In Serge Hallyn's "Linux Security Modules: A containers cookbook" (developerWorks, February 2009), discover how to truly strengthen lightweight containers with SELinux and Smack policy. And see Resources for more on these technologies.
In contrast, the Linux Resource Containers project (developed and maintained by IBM's Daniel Lezcano; see Resources for the code) seeks to implement containers by contributing to the mainstream Linux kernel. At the same time, these contributions may be useful for the mature Linux container solutions—offering a common back end for the more mature container projects. This article offers a quick introduction to using the tools created by the LXC project.
To get the most out of this article, you should be comfortable using the command line to run programs like make, gcc, and patch. You should also be familiar with the task of expanding tarballs (*.tar.gz files).
The LXC project consists of a Linux kernel patch and userspace tools. The userspace tools rely on the new features added to the kernel by the patch in order to offer a simplified set of tools to manipulate containers.
Before being able to use LXC, you need to download Linux kernel source code, apply an appropriate LXC patch, then build, install, and boot it. Then the LXC tools must be downloaded, built, and installed.
I used a patched Linux 2.6.27 kernel. (See Resources for
links.) While the lxc patch to the 2.6.27 Linux kernel probably will not apply to the kernel source from your
favorite distribution's kernel, Linux versions after 2.6.27 may contain
significant portions of the functionality presented in the patch; hence,
using the latest patch and mainline kernel source is highly recommended.

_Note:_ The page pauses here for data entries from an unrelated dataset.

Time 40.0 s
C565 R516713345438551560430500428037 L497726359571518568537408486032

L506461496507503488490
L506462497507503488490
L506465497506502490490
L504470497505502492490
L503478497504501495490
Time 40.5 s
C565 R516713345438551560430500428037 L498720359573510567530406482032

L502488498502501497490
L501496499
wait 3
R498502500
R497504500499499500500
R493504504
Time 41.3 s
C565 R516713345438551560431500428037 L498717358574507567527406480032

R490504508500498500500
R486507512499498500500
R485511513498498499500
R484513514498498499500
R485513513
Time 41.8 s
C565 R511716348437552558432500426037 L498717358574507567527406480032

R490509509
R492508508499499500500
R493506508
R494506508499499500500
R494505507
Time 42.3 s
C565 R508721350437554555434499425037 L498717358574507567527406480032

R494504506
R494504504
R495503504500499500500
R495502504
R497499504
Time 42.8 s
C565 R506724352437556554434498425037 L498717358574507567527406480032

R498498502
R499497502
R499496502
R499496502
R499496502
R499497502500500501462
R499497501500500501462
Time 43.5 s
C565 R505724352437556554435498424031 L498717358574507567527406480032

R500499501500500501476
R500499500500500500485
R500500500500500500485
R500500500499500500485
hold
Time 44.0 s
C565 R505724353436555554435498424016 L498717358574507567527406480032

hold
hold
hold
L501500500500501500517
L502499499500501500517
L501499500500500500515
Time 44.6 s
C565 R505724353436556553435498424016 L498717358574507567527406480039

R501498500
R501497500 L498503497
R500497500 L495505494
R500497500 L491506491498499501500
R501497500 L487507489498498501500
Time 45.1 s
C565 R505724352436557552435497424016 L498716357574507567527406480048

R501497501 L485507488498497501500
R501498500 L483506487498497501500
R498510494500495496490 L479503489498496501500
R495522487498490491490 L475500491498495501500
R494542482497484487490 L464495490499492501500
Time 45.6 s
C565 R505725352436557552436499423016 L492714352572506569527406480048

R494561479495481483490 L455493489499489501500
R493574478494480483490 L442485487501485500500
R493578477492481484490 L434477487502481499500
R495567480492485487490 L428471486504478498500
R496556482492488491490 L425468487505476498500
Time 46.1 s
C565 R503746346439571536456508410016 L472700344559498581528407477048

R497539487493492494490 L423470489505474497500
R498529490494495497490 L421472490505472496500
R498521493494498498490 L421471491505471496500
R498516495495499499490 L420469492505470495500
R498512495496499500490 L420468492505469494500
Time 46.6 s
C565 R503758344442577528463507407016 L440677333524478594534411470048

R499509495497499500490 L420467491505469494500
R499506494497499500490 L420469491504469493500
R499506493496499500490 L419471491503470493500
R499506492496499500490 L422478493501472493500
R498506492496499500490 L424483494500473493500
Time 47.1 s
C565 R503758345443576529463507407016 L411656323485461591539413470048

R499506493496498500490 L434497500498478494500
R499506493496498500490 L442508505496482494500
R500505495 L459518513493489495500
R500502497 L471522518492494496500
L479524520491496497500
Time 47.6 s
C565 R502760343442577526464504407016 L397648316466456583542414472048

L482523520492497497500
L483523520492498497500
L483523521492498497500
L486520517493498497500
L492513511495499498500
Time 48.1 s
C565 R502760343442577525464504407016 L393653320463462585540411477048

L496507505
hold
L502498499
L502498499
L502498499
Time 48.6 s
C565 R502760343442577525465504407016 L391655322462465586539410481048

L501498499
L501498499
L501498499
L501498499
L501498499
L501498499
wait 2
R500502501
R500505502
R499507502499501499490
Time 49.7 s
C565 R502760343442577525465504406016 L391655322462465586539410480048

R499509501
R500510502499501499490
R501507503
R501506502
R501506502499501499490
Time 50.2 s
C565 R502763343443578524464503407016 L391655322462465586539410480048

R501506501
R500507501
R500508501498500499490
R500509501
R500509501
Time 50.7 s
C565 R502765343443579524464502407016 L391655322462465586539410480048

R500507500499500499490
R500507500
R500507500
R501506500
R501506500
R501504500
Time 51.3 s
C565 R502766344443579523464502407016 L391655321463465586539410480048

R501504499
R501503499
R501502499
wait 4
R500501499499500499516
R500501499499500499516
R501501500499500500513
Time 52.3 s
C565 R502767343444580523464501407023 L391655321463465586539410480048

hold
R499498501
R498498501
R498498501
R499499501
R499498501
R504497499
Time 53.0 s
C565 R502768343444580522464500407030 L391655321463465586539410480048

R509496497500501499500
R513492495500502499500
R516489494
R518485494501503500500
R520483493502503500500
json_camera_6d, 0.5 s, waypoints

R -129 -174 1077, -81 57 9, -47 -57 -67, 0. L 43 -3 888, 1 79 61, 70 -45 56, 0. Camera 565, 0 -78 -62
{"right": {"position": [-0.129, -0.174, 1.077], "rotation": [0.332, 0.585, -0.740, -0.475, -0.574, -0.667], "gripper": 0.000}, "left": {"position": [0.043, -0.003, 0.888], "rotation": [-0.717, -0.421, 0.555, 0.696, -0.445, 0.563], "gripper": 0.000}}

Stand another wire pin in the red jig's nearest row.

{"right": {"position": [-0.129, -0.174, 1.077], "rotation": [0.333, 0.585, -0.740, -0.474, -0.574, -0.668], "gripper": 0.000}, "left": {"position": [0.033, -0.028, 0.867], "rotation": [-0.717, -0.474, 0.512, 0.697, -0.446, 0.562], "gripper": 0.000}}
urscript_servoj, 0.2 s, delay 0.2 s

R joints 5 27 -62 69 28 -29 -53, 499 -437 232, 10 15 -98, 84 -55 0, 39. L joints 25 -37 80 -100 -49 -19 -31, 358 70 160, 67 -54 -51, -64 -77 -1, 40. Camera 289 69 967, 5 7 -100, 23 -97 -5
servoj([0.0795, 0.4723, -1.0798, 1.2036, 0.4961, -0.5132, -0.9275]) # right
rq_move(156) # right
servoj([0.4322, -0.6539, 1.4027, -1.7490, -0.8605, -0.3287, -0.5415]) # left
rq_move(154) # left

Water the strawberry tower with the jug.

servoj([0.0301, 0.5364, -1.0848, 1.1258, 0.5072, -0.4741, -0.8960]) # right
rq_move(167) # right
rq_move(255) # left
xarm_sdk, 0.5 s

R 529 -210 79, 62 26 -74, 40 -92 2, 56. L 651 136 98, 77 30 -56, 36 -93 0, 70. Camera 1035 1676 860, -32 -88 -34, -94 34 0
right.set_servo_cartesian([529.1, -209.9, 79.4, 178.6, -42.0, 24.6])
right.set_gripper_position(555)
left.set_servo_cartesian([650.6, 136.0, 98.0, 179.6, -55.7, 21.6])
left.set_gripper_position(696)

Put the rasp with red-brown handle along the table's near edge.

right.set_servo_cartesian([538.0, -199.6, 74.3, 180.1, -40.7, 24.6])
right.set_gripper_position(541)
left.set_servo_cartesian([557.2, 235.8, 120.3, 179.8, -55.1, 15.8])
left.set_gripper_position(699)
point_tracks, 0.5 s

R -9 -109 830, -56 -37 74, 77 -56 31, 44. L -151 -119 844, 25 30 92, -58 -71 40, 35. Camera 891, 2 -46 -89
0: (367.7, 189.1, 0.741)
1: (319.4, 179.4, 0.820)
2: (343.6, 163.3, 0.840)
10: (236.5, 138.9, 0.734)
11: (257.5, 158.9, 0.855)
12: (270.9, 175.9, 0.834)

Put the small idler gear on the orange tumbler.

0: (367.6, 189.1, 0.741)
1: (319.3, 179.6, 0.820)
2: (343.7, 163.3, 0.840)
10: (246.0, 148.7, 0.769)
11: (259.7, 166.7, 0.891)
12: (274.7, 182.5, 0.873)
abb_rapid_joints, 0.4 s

Also, instead of downloading and patching kernel source code, you may
retrieve the code using
git clone git://git.kernel.org/pub/scm/linux/kernel/git/daveh/linux-2.6-lxc.git
Directions on how to patch, configure, build, install, and boot a kernel can be found at kernelnewbies.org (see Resources for a link).
LXC requires some specific kernel configurations. The easiest way to
properly configure the kernel for LXC is to use
make menuconfig, then select Container
support. This in turn selects a set of other configuration options
depending on which features your kernel supports.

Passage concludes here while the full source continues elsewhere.